We always saw Tara and Darcy as characters who had it all figured out and were very open about their lives, but we learn a lot more about Darcy’s home life in this season. Do you think Darcy’s relationship with her mom is something that can still be managed and fixed, or was her running away a point-of-no-return for the character?
That's a really interesting question, because I think when you're a teenager running away from home, there's a huge amount that you sacrifice in doing that… like the safety of home, despite her mother's relationship. [Darcy's] relationship with her mother is toxic. Her mother is cruel, and bullying, and homophobic. But nevertheless, that's her home. I think she's given up a lot in order to gain her freedom at the end of the season. I imagine there'd be some really interesting story for her going forward. But I think the tension for Tara is that she just doesn't know, because Darcy hasn't shared any of this for her.

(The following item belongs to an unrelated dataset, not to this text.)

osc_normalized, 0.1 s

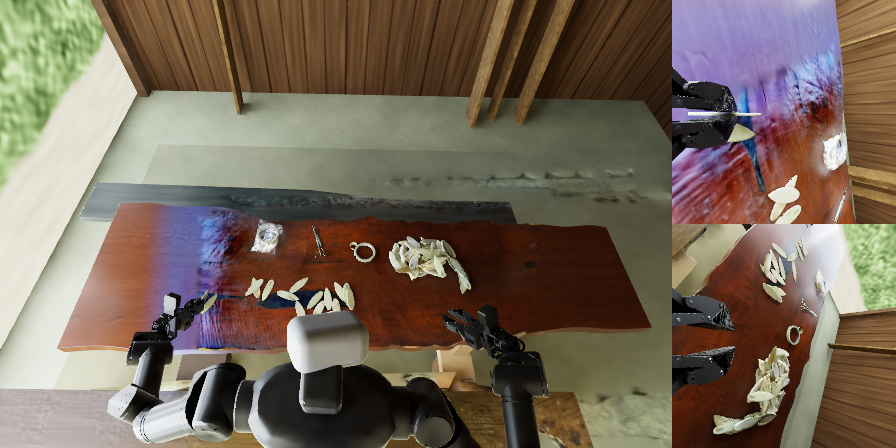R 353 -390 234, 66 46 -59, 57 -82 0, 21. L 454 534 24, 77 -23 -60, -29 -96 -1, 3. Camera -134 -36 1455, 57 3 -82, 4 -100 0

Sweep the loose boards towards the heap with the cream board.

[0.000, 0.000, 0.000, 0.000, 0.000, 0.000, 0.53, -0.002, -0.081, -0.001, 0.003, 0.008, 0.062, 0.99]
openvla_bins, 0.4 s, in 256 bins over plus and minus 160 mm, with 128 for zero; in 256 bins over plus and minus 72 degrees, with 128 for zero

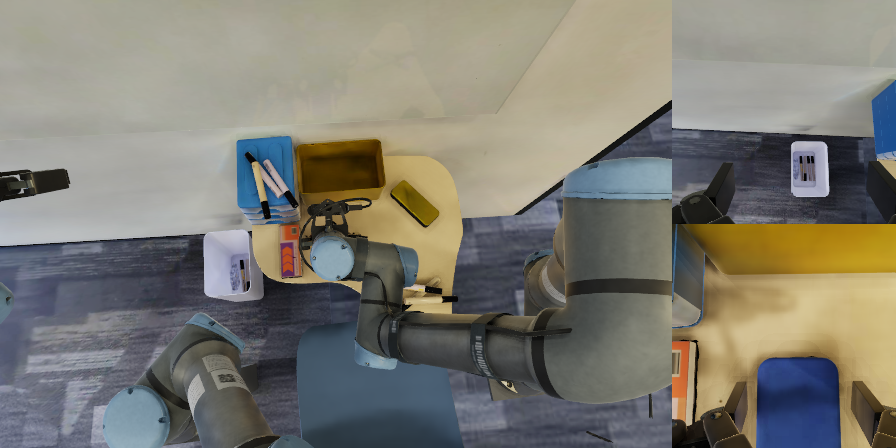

The breakthrough in their relationship is that Darcy comes clean, and she says, 'You know what? The person I was pretending to be, the person I am in school, is not the person I am at home.' Darcy feels shame for that, but Tara says, 'I don't care. I love you. I love this person that you've just revealed to me now as much as I love the person that I thought you were before.' That liberates Darcy, and we get a sense of the two of them together. So much in love at the end of season two. It's a really joyous sequence, and we've got Taylor Swift as the soundtrack for that scene, which made me really happy.